Corporate transactions. In the event of certain specified significant corporate transactions, unless otherwise provided in the instrument evidencing the stock award or any other written agreement between us or any affiliate and the holder of the stock award, the plan administrator has the discretion to take any of the following actions with respect to stock awards:

 

   

arrange for the assumption, continuation or substitution of a stock award by a surviving or acquiring entity or parent company;

 

   

arrange for the assignment of any reacquisition or repurchase rights held by us to the surviving or acquiring entity or parent company;

 

   

accelerate the vesting of the stock award and provide for its termination prior to the effective time of the corporate transaction;

 

   

arrange for the lapse of any reacquisition or repurchase right held by us;

 

   

cancel or arrange for the cancellation of the stock award in exchange for such cash consideration, if any, as our board of directors may deem appropriate; or

 

   

make a payment equal to the excess of (a) the value of the property the participant would have received upon exercise of the stock award over (b) the exercise price otherwise payable in connection with the stock award.

Our board of directors is not obligated to treat all stock awards, even those that are of the same type, in the same manner.

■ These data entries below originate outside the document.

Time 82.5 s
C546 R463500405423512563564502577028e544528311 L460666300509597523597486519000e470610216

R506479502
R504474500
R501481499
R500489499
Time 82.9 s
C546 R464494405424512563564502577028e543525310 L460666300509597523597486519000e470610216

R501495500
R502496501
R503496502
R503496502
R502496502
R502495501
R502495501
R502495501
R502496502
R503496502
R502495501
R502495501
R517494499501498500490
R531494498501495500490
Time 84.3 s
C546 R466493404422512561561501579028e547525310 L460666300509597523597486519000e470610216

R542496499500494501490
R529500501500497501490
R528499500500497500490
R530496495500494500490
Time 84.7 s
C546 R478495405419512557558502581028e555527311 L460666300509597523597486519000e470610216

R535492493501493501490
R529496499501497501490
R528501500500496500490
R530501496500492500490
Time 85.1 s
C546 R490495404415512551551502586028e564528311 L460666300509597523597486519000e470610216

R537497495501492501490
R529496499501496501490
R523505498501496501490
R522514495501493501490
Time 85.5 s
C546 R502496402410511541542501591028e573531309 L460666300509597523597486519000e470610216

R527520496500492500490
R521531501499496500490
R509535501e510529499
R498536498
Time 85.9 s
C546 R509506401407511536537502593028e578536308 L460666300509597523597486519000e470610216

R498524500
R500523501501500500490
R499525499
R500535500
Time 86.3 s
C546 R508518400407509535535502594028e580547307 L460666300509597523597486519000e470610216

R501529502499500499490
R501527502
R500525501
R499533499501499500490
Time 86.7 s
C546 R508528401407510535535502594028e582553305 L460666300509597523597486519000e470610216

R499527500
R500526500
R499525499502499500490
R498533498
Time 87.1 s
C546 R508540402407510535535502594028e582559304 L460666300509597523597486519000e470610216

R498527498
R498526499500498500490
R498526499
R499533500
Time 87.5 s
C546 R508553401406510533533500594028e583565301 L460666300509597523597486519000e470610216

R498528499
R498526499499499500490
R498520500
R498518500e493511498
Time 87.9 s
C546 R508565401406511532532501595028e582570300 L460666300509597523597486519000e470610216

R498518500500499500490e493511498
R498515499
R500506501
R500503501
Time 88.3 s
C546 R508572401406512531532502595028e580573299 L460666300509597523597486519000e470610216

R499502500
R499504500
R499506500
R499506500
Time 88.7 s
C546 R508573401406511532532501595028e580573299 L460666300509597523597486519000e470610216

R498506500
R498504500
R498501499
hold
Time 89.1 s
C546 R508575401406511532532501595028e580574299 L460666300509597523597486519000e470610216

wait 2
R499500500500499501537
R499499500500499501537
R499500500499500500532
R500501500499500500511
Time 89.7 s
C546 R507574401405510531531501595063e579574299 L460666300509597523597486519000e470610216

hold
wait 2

Change in control. The plan administrator may provide, in an individual award agreement or in any other written agreement between a participant and us, that the stock award will be subject to additional acceleration of vesting and exercisability in the event of a certain specified change in control. However, in the absence of such a provision, no such acceleration of the stock award will occur.

2011 Employee Stock Purchase Plan

Our board of directors adopted, and our stockholders approved, the 2011 Employee Stock Purchase Plan, or ESPP, in January 2011. The ESPP became effective immediately upon the execution and delivery of the underwriting agreement for our IPO. The ESPP is intended to qualify as an “employee stock purchase plan” within the meaning of section 423 of the Code. Under the ESPP, all regular employees of the company (including the named executive officers) may participate and may contribute, normally through payroll deductions, up to 15% of their earnings for the purchase of our ordinary shares under the ESPP. The ESPP is implemented through a series of offerings of purchase rights to eligible employees. Under the ESPP, we may specify offerings with a duration of not more than 27 months, and may specify shorter purchase periods within each offering. Each offering will have one or more purchase dates on which our common stock will be purchased for employees participating in the offering. Unless otherwise determined by the plan administrator, common stock will be purchased for participating employees at a price per share equal to the lower of (a) 85% of the fair market value of a share of our common stock on the first date of an offering, or (b) 85% of the fair market value of a share of our common stock on the date of purchase. Initially, 250,000 shares of our common stock were authorized to be issued under the ESPP pursuant to purchase rights granted to our employees or to employees of any of our designated affiliates. The number of shares of our common stock reserved for issuance will automatically increase on January 1st each year, starting January 1, 2012 and continuing through January 1, 2020, in an amount

 

33.


equal to the lower of (1) 2% of the total number of shares of our common stock outstanding on December 31 of the preceding calendar year, or (2) a number of shares of common stock as determined by our board of directors.

2006 Stock Plan

Our board of directors adopted, and our stockholders approved, the 2006 Stock Plan, or 2006 Plan, in August 2006. The 2006 Plan was subsequently amended by our board or directors and approved by our stockholders in each of February 2008 and November 2009. The 2006 Plan provides for the grant of incentive stock options, nonstatutory stock options and rights to acquire restricted stock. Effective upon the execution and delivery of the underwriting agreement for our IPO, no additional stock options or other stock awards may be granted under the 2006 Plan. All outstanding stock options and other stock awards previously granted under the 2006 Plan remain subject to the terms of the 2006 Plan.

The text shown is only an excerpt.